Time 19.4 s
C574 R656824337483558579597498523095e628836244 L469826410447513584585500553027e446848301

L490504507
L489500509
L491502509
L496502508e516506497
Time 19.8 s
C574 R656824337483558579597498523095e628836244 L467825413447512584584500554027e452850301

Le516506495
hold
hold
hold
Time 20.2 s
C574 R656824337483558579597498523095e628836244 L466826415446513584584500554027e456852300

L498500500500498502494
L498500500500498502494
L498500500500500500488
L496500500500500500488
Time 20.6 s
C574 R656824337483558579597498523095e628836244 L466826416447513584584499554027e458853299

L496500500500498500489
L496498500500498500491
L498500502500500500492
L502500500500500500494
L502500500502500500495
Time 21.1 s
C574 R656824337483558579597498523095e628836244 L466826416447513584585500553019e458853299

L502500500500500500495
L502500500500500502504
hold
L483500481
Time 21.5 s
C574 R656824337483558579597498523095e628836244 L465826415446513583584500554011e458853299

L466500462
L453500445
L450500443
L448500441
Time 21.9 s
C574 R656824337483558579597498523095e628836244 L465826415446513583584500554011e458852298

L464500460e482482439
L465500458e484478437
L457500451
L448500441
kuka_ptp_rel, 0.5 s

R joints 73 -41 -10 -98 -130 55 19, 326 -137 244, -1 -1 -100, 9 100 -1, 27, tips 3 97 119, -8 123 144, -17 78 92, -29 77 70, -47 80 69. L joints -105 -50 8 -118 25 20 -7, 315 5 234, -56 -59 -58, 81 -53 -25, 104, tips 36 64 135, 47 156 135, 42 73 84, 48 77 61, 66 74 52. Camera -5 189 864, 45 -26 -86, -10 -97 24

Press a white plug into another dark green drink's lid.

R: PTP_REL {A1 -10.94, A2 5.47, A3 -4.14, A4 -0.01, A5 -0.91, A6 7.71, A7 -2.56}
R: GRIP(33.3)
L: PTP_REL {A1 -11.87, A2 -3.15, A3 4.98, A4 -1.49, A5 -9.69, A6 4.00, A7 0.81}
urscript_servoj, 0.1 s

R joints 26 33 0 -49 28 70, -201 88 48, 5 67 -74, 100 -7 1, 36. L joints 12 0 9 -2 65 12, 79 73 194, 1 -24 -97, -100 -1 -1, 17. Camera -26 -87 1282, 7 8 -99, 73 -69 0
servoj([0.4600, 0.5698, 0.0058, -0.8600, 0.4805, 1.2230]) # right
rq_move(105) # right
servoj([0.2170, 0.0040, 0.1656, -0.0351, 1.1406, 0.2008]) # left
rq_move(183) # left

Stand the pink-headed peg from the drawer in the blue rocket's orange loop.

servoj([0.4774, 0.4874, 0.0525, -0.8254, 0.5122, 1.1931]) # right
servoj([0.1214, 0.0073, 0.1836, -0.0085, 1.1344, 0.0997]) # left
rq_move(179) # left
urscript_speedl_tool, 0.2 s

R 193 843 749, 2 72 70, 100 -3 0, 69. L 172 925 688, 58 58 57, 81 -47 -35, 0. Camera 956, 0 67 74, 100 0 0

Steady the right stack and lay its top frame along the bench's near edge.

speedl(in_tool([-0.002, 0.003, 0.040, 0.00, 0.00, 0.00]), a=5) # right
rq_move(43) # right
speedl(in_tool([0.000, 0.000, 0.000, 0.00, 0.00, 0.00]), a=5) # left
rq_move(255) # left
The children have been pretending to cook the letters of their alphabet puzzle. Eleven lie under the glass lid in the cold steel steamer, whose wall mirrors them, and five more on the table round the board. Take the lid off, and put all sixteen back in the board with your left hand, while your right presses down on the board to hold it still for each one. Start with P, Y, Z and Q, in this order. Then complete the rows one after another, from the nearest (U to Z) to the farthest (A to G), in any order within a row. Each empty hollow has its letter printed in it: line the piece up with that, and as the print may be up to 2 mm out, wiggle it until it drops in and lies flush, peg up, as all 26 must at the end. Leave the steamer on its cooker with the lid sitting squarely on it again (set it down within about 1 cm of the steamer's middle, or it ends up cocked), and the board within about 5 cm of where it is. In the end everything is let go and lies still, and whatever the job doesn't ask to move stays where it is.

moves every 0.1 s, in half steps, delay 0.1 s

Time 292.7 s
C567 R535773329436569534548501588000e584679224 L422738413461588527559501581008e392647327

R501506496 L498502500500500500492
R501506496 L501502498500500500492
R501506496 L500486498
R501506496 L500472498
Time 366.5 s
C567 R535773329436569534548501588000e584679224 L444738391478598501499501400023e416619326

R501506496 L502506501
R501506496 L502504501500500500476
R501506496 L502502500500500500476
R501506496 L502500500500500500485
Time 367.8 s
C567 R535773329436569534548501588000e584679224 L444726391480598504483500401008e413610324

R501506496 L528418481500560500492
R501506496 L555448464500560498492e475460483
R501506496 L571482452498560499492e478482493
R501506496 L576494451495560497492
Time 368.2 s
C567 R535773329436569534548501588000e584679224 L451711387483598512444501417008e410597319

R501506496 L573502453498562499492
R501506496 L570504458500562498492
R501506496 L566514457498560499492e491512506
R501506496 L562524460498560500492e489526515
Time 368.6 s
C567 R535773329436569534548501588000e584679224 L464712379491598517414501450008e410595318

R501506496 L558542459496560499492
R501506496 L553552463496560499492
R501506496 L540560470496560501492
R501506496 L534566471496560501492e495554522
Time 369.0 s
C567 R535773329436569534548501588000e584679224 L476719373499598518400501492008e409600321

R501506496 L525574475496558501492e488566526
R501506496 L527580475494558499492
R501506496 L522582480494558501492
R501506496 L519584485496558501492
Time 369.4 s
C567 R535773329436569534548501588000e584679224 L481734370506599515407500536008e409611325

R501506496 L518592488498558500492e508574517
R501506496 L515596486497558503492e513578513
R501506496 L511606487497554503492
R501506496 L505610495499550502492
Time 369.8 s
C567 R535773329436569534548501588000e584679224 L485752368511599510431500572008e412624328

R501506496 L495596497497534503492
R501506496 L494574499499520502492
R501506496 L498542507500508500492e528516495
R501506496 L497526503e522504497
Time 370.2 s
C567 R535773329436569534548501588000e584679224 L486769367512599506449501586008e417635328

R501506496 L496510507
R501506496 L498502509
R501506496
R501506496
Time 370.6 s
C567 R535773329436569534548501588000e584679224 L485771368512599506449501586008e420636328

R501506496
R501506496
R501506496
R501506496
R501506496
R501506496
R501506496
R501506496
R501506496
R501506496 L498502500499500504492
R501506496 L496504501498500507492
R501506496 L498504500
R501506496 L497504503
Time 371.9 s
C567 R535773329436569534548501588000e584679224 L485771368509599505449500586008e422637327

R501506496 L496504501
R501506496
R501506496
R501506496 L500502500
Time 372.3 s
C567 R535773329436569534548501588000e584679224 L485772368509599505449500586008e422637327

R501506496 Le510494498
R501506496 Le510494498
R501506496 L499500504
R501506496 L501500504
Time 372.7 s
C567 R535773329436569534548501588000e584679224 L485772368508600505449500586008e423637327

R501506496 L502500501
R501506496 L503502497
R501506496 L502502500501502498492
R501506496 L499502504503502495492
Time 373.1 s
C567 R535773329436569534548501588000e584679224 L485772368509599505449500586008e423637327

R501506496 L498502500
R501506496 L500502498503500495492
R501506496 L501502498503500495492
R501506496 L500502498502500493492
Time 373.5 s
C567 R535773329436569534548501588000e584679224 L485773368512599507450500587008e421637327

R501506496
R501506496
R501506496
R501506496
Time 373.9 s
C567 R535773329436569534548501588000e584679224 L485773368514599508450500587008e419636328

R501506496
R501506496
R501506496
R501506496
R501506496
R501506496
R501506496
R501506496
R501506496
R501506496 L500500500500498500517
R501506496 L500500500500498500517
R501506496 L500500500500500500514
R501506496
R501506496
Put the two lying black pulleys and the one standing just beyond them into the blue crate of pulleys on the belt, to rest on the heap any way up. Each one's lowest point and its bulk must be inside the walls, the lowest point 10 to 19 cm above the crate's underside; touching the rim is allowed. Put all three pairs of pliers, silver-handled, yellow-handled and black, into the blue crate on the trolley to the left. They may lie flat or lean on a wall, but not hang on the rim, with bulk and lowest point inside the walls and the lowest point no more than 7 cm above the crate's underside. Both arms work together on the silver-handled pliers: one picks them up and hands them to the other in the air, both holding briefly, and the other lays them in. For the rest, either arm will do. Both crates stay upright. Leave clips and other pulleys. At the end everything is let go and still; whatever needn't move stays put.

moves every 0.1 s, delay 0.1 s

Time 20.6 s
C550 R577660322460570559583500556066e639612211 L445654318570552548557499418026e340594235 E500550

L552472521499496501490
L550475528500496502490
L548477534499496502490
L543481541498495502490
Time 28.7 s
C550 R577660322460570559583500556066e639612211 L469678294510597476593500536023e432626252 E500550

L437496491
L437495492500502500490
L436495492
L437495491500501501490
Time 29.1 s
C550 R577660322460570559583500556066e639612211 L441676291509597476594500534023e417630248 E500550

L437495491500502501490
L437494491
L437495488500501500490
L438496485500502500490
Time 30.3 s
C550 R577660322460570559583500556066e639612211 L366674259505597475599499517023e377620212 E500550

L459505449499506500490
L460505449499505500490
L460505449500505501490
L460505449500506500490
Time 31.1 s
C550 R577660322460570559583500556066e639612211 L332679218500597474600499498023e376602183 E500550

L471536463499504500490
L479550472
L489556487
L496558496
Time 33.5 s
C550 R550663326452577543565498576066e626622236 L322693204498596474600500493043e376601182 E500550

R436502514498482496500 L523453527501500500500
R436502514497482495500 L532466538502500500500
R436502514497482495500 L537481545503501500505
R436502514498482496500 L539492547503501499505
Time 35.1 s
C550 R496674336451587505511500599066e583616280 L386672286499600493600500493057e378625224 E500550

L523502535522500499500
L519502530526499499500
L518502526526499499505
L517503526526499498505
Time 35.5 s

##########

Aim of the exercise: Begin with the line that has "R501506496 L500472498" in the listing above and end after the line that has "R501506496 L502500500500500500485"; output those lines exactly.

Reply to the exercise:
R501506496 L500472498
Time 366.5 s
C567 R535773329436569534548501588000e584679224 L444738391478598501499501400023e416619326

R501506496 L502506501
R501506496 L502504501500500500476
R501506496 L502502500500500500476
R501506496 L502500500500500500485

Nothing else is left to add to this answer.